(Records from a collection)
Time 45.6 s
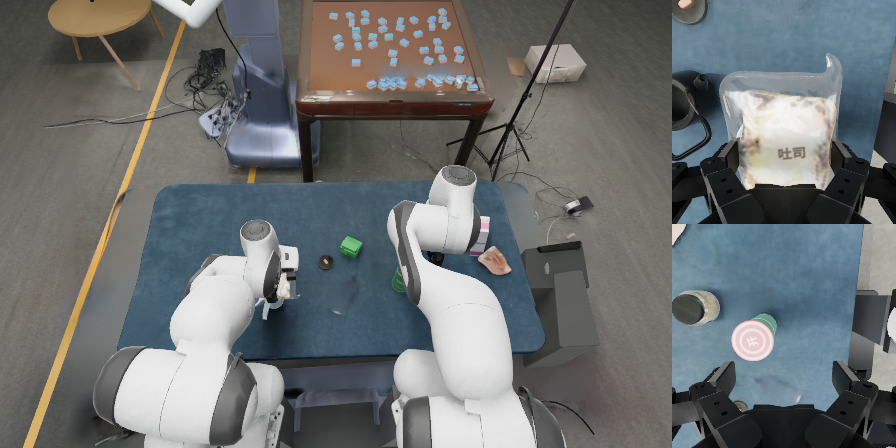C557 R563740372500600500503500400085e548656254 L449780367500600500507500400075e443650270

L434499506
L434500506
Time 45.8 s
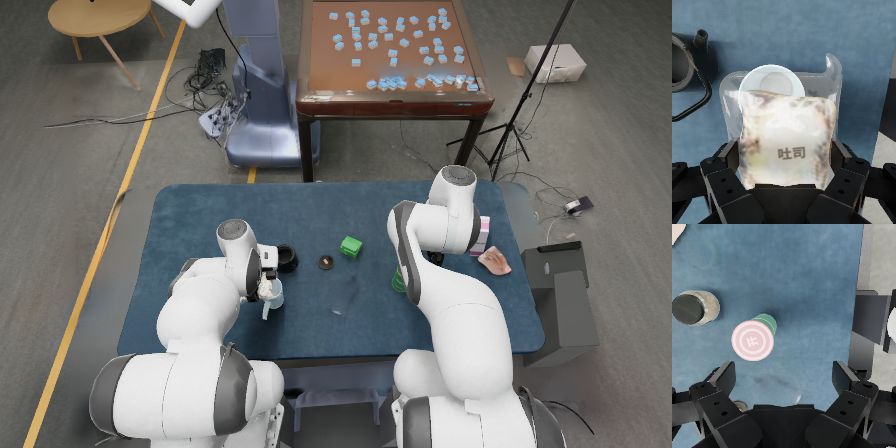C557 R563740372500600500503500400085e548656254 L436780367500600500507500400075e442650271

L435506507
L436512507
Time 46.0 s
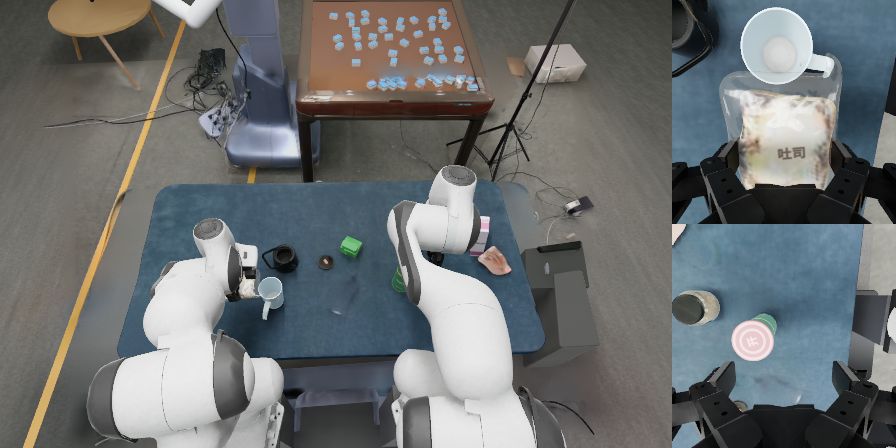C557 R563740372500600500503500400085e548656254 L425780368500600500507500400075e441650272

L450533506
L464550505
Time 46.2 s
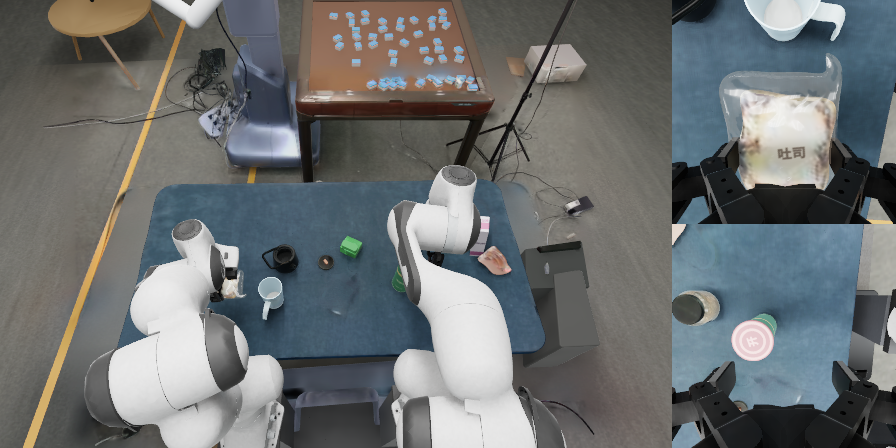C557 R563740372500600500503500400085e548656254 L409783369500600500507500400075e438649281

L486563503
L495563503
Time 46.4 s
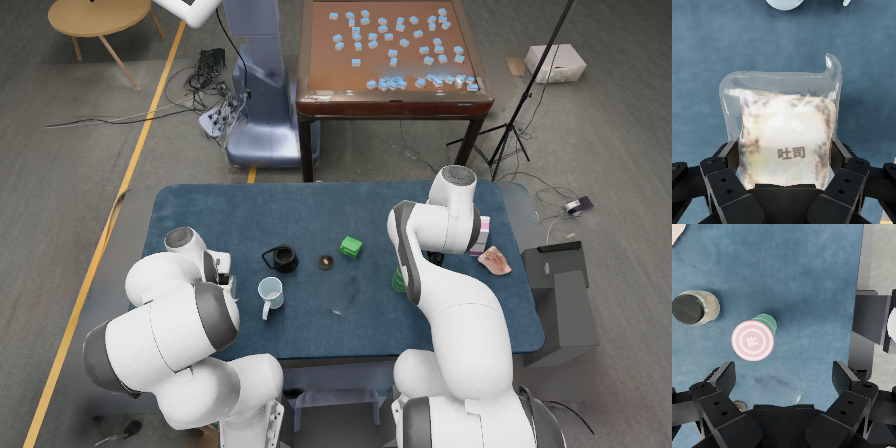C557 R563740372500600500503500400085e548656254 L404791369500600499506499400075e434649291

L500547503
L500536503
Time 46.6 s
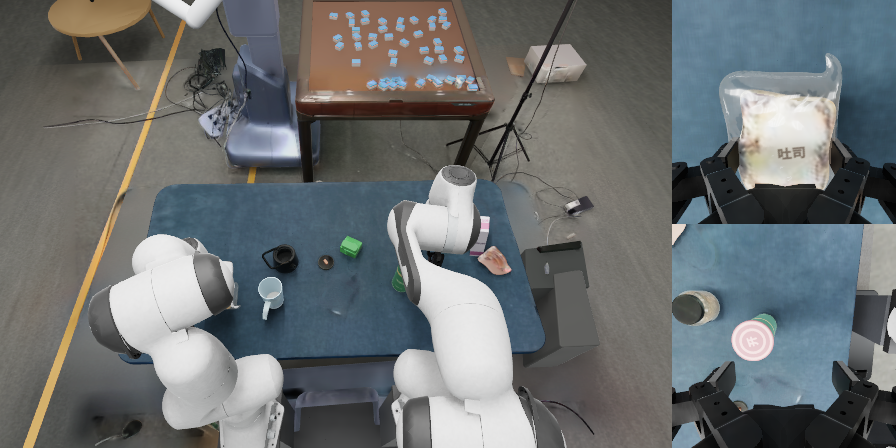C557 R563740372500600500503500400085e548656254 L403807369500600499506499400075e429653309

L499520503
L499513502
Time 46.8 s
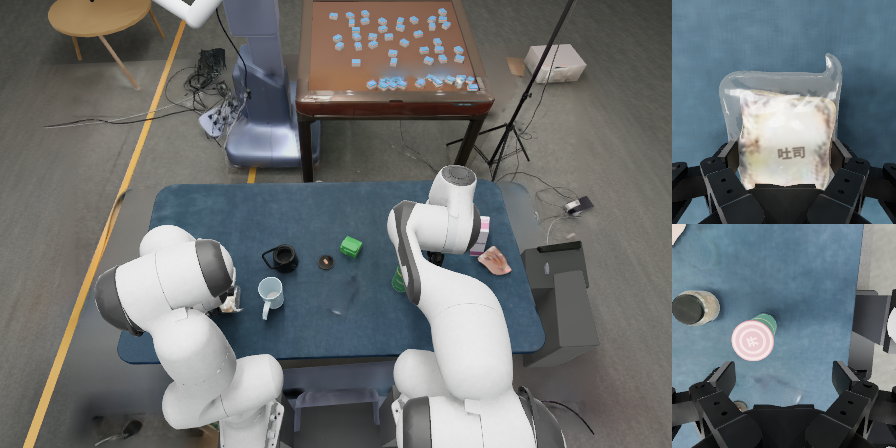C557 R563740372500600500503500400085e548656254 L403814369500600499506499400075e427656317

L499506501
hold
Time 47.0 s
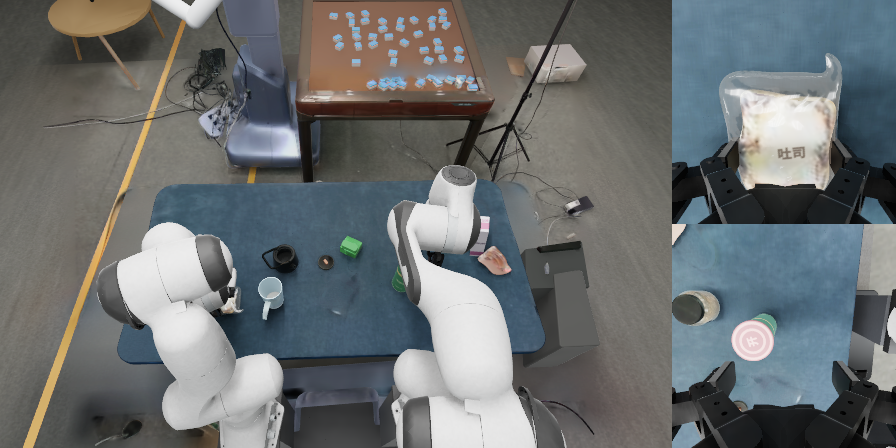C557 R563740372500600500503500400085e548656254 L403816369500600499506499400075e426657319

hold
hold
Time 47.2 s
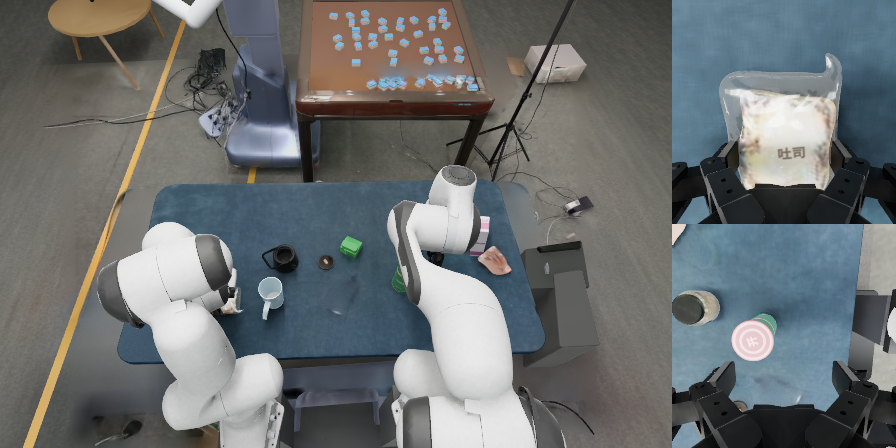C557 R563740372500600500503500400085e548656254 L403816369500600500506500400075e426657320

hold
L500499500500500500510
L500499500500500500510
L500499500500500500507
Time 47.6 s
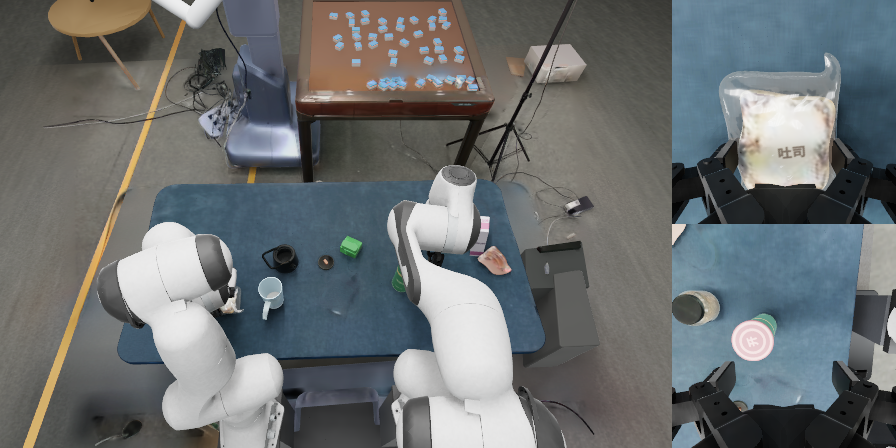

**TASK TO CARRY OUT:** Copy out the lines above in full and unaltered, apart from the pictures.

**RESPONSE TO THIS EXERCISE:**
Time 45.6 s
C557 R563740372500600500503500400085e548656254 L449780367500600500507500400075e443650270

L434499506
L434500506
Time 45.8 s
C557 R563740372500600500503500400085e548656254 L436780367500600500507500400075e442650271

L435506507
L436512507
Time 46.0 s
C557 R563740372500600500503500400085e548656254 L425780368500600500507500400075e441650272

L450533506
L464550505
Time 46.2 s
C557 R563740372500600500503500400085e548656254 L409783369500600500507500400075e438649281

L486563503
L495563503
Time 46.4 s
C557 R563740372500600500503500400085e548656254 L404791369500600499506499400075e434649291

L500547503
L500536503
Time 46.6 s
C557 R563740372500600500503500400085e548656254 L403807369500600499506499400075e429653309

L499520503
L499513502
Time 46.8 s
C557 R563740372500600500503500400085e548656254 L403814369500600499506499400075e427656317

L499506501
hold
Time 47.0 s
C557 R563740372500600500503500400085e548656254 L403816369500600499506499400075e426657319

hold
hold
Time 47.2 s
C557 R563740372500600500503500400085e548656254 L403816369500600500506500400075e426657320

hold
L500499500500500500510
L500499500500500500510
L500499500500500500507
Time 47.6 s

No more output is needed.